Daraufhin rieten die Initiatoren des Volksbegehrens "Sozialstaat Österreich" Tancsits, dieses zu unterschreiben - schließlich liege es auch in Wien auf. Dass es dort nicht so richtig "läuft", sei laut Bürgermeister Michael Häupl (SP) möglicherweise darauf zurückzuführen, "dass sich die Menschen sehr sicher fühlen in Wien".

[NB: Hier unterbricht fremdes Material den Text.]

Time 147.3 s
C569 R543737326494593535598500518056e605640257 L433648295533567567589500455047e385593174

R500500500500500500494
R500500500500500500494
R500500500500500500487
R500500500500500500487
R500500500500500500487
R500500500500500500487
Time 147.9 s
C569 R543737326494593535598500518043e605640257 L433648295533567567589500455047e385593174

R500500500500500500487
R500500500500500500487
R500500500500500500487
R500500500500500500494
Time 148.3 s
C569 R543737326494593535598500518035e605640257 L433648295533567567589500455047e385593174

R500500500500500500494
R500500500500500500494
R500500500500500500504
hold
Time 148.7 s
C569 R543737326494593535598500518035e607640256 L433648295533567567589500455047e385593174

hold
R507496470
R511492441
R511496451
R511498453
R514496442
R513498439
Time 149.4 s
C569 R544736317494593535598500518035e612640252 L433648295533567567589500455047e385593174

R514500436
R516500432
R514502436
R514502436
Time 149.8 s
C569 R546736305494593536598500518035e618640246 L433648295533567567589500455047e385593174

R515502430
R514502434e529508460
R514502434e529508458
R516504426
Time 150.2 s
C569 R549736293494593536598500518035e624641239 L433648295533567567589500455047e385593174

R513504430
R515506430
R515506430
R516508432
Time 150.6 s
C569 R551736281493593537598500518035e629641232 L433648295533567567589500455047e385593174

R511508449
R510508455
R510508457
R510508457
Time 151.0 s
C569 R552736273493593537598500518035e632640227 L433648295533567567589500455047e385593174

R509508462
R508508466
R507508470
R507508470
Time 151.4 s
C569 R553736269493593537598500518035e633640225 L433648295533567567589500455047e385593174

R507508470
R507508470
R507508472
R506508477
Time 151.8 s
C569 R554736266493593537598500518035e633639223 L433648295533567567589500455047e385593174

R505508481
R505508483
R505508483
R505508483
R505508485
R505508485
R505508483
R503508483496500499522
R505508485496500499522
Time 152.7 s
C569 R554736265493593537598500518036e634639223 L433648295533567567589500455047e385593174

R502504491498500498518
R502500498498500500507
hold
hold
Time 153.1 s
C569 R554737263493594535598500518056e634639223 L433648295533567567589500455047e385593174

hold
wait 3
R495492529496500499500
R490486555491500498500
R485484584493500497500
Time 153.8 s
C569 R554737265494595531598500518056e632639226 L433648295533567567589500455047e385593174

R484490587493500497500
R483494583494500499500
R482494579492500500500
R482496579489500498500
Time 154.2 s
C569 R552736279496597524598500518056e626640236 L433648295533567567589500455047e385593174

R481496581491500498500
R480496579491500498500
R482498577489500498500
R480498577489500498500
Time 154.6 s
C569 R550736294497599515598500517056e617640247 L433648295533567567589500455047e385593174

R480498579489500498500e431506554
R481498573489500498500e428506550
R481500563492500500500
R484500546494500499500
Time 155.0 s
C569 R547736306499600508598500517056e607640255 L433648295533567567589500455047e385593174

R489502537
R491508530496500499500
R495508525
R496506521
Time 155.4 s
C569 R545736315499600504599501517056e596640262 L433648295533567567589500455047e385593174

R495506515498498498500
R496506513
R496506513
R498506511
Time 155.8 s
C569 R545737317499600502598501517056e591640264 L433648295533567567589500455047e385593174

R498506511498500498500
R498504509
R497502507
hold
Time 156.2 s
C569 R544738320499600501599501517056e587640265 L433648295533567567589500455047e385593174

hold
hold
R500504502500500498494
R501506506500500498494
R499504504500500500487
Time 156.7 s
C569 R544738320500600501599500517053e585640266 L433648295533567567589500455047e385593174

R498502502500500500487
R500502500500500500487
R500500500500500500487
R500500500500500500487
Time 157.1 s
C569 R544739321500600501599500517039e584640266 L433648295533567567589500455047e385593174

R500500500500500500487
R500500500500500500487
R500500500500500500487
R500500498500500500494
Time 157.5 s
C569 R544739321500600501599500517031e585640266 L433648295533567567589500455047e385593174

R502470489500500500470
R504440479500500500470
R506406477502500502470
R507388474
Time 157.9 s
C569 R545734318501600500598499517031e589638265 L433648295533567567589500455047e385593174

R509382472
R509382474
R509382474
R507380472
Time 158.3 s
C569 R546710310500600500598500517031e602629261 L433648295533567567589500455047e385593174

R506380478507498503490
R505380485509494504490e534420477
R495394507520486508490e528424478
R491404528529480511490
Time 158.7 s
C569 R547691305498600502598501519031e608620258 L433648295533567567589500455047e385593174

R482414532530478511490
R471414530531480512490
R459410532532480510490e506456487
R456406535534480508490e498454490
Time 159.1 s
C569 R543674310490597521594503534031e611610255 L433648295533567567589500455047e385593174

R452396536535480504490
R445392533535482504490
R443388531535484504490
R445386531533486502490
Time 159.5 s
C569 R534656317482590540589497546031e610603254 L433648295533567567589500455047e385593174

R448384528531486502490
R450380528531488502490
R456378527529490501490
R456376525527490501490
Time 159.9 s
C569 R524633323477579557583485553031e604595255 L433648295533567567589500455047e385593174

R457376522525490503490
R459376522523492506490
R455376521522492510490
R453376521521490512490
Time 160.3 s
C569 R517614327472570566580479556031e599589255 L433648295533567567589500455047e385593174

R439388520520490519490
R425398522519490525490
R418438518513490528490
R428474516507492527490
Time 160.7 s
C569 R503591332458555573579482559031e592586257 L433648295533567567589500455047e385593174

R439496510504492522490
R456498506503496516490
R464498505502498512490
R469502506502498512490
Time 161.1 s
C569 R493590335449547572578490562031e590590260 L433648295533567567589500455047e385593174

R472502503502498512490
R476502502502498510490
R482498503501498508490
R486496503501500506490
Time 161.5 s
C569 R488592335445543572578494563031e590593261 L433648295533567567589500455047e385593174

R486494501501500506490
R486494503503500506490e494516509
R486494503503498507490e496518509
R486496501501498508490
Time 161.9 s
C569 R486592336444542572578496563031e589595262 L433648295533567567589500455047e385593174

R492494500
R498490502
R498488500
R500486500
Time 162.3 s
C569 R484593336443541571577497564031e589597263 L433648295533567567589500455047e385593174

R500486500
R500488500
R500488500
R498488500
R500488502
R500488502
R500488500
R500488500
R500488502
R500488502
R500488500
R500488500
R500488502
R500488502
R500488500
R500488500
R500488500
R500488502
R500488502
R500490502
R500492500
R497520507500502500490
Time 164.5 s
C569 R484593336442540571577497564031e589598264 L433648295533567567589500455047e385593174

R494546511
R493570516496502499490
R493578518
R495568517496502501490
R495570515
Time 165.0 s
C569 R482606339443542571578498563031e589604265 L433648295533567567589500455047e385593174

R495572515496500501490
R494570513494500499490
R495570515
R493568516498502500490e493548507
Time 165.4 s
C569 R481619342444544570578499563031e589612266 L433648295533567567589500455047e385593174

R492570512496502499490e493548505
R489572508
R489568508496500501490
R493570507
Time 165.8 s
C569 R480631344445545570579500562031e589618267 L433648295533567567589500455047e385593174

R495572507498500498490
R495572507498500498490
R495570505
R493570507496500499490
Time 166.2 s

Die Grünen kritisierten hingegen, dass in der Wiener Sozialpolitik "im Windschatten von Blau-Schwarz" gespart werde. Das Jugendwohlfahrtsgesetz könne nur zum Teil vollzogen werden und eine Reform des Sozialamts drohe zu scheitern. Auch die Wiener Schuldnerberatung werde personell ausgehungert. Für den Klubchef der Wiener SPÖ, Christian Oxonitsch, habe allein die Bundesregierung das soziale Netz durchlöchert. Gerade Wien habe im Sozialbereich "einige Spitzenpositionen gegenüber den anderen Bundesländern vorzuweisen". Wien sei auch bei Betriebsneugründungen Nummer eins.